At this point it seems like “You have to shoot stuff” must be the
first chapter of Game Design 101, so any time a game comes along where combat
isn’t the focus it is like a breath of fresh air for the industry. Shooting nasty alien actually seems like it
would be totally appropriate in a game like The Swapper, but instead you’re
solving puzzles while exploring a creepy space station rather than blasting
everything in sight and I love it. Our
full review has all of the details.
Game Details
- Publisher: Curve Digital
- Developer: Facepalm Games
- ESRB Rating: “E10” for Everyone 10+
- Genre: 2D Puzzle Platforming
- Pros: Nice presentation; moody and atmospheric, good puzzles; no combat
- Cons: Unrealistic “videogamey” space station; puzzle get obtuse pretty quickly
- MSRP: $15
You play as an astronaut in The Swapper that is placed in a
spaceship, seemingly against their will, and sent to a derelict space
station. From there you have to explore
and try to figure out what happened to the crew and what the strange rocks
around the station really are. The
story is told through text on computer terminals you find along the way. Some folks won’t like having to piece the
story together themselves, but I like it.
The Swapper is a 2D platformer with puzzles as the focus
rather than combat. You find a device
early on that lets you make up to 4 clones of yourself as well as transfer your
consciousness to one of those clones.
When you transfer consciousness, that clone becomes the “real” you and
all of the other clones mimic whatever the real one is doing. When you jump, the others jump. When you walk right, they all walk
right. Etc. The device allows you
to materialize clones at a decent range all the way across a room, too, so the
puzzles revolve around placing clones in the right spots to start with, moving
if you need to, and finding the item or exit or whatever you need to make
progress.
The puzzles ramp up in difficulty fairly quickly, of course,
as colored lights are introduced that change what you can do in a given
room. A red light lets you create
clones, but the “real” you can’t pass.
A blue light allows consciousness transfer, but not clone creation. When the red and blue lights mix into
purple, you can’t do anything in that area.
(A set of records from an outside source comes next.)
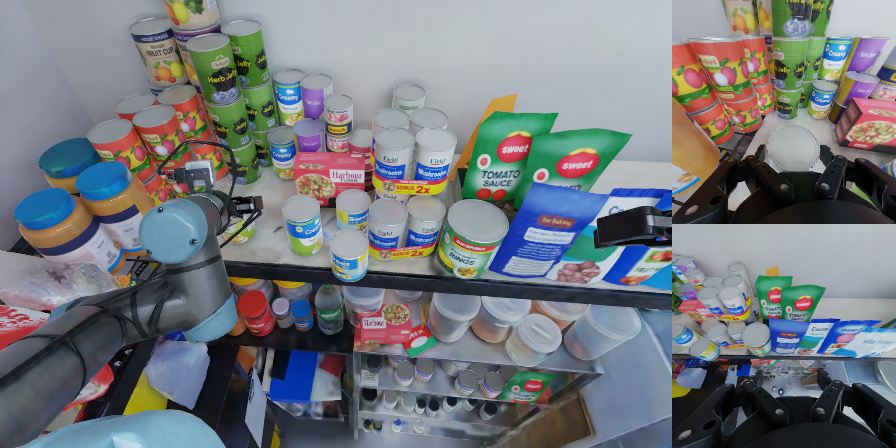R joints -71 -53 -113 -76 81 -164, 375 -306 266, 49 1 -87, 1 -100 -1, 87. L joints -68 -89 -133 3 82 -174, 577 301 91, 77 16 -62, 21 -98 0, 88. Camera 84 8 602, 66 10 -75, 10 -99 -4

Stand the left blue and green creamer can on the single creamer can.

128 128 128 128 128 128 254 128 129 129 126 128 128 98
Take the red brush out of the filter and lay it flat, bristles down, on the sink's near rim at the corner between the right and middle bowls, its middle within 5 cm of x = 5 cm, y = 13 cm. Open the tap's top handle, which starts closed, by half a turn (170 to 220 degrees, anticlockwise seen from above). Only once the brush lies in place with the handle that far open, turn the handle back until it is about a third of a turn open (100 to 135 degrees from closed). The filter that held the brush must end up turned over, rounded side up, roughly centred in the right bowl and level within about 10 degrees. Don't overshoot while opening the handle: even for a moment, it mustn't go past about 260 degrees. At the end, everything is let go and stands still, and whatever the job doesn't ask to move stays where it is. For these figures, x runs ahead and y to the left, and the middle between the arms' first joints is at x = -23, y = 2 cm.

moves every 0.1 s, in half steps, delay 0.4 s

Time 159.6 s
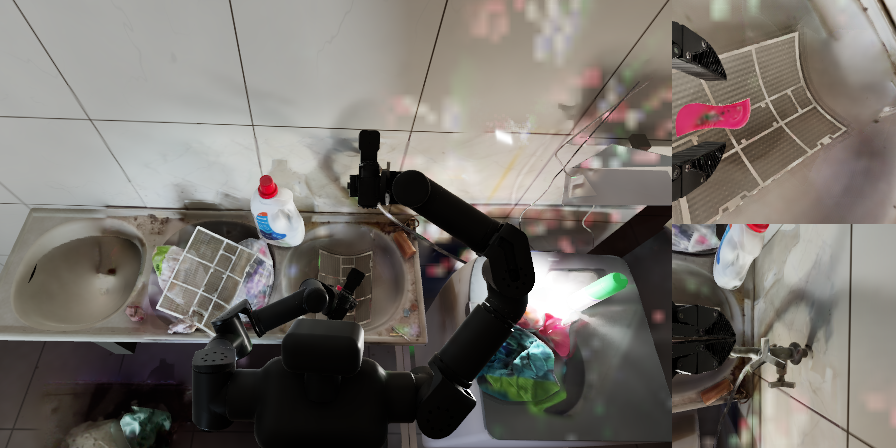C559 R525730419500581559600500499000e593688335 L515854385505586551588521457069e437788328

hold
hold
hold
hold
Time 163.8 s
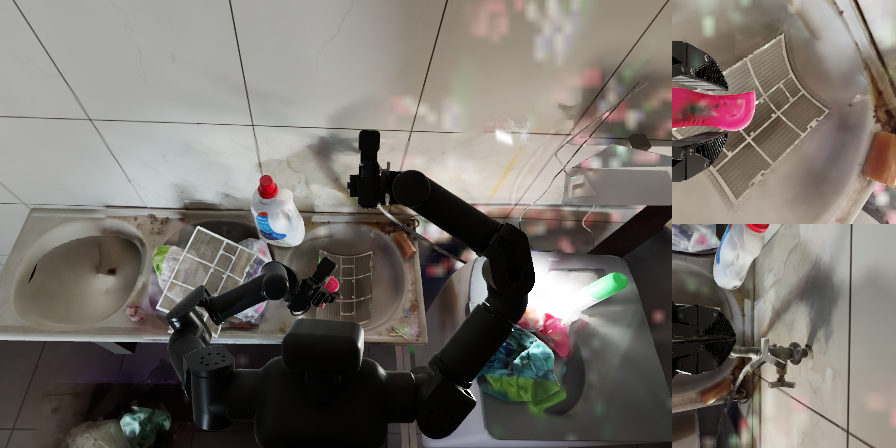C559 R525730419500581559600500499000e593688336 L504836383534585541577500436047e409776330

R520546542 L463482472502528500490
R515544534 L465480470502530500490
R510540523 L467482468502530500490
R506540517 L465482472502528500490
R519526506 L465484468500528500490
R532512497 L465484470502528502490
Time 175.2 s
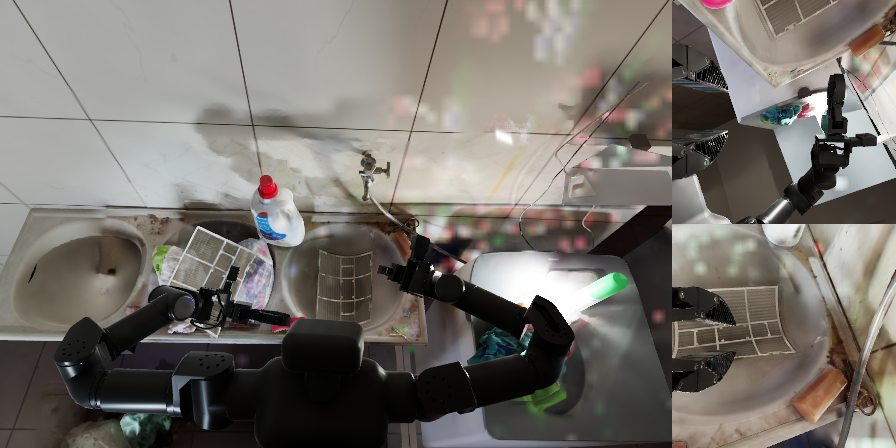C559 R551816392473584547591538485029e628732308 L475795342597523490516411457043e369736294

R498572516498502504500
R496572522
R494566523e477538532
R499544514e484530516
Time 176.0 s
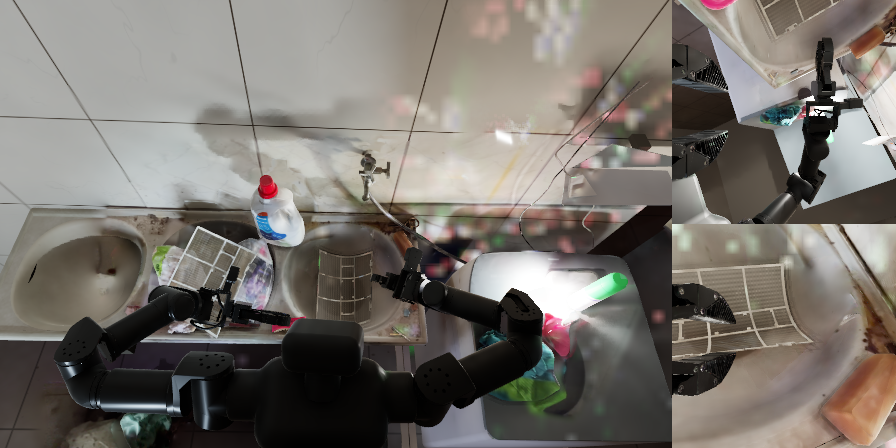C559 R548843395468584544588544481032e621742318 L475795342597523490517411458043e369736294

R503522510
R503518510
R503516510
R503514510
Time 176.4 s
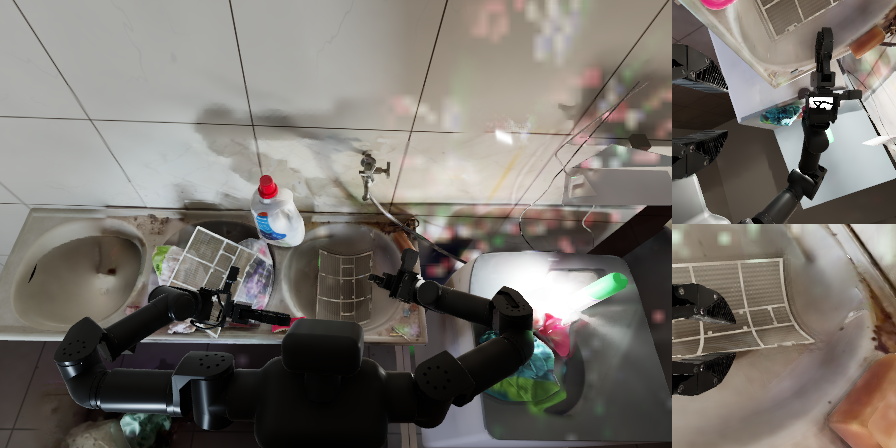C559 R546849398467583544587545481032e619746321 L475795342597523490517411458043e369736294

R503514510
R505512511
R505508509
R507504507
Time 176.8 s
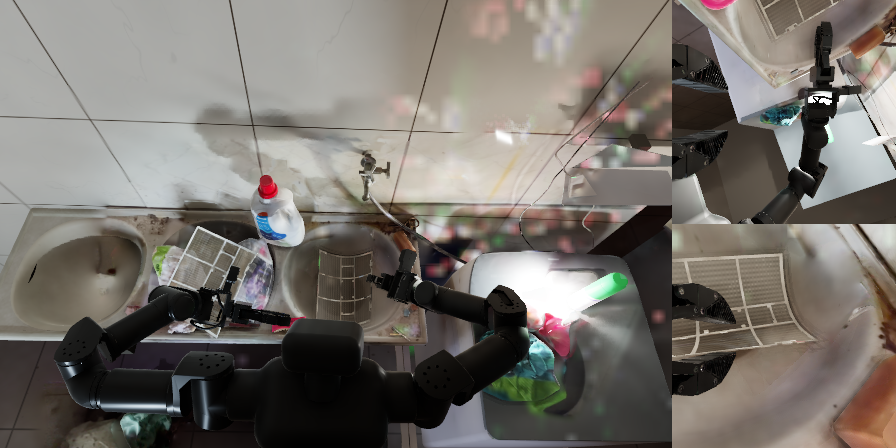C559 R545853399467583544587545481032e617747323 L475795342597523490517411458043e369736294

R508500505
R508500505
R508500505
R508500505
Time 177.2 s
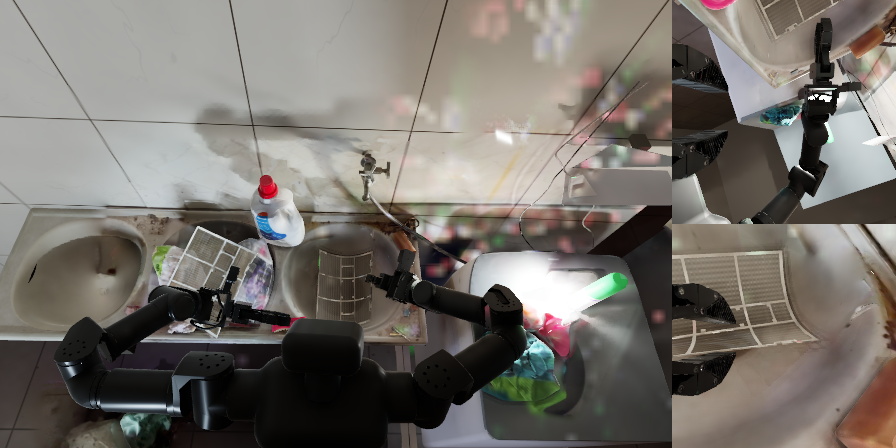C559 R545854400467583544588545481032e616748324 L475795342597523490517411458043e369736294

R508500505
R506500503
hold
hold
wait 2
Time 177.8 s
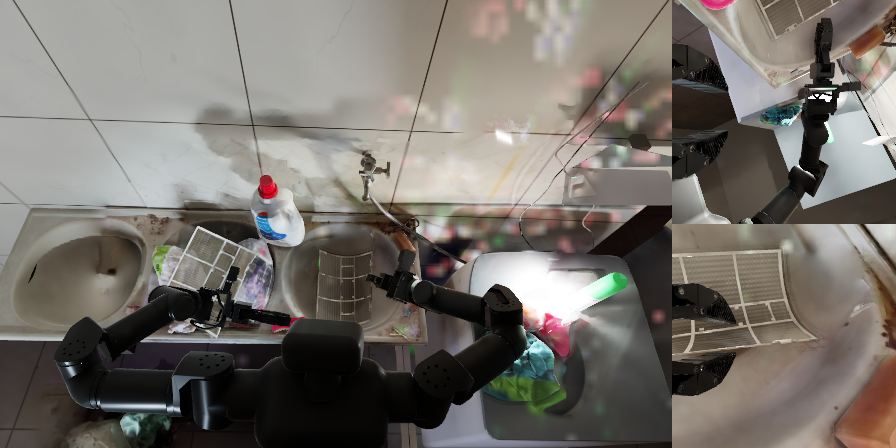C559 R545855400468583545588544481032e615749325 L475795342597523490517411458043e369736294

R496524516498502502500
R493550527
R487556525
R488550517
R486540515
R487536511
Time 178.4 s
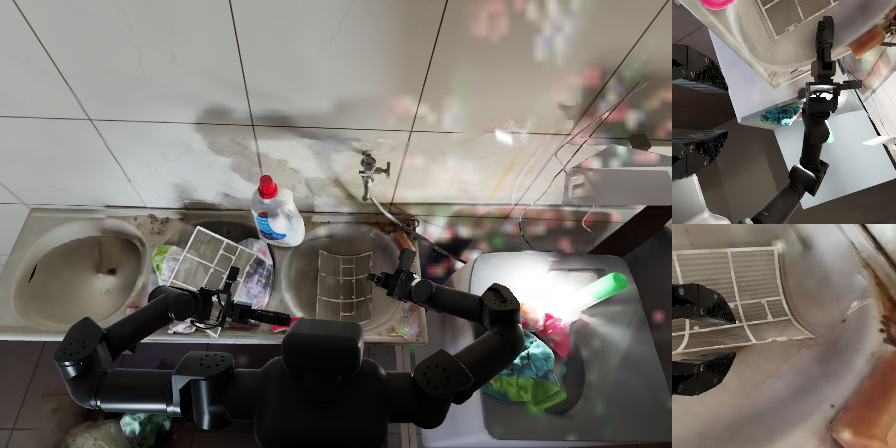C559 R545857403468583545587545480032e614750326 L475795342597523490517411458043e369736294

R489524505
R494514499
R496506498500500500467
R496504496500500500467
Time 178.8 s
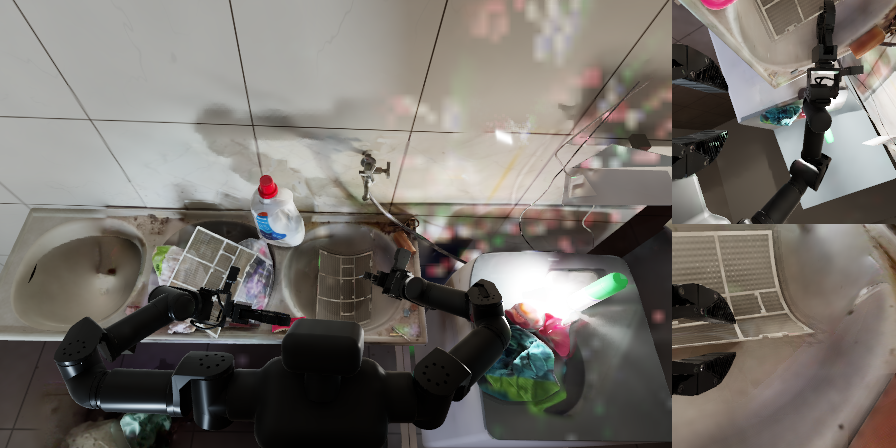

Gravity manipulation is also eventually introduced, which ramps the
puzzles up yet another notch.
The Swapper can be a difficult game as the puzzles start
getting pretty obtuse fairly early on.
It is one of those games, though, where you’ll get frustrated with
a puzzle after multiple attempts and then come back an hour later and know
exactly what to do. It is challenging
and satisfying, but most importantly, fresh and unique compared to other 2D
platformers.
One sort of nitpicky complaint is that the space station you
explore doesn’t feel remotely like a real place. This was supposedly a place where hundreds of people lived and
worked, but it is just a collection of puzzle rooms with the keys scattered all
over the place. It doesn’t make any
realistic sense, kind of like the Spencer Mansion in Resident Evil. The architects that built these places need
to stop getting work.

If you’re looking to take a break from shooting
everything in sight, The Swapper is an interesting take on the 2D
“Metroidvania” genre. The puzzles can
be pretty challenging even early on, but it is a very satisfying game overall
and the story it tells, and storytelling style it uses, make The Swapper a
pretty fantastic and worthwhile experience. Definitely give it a look.
Disclosure: A review code was provided by the publisher.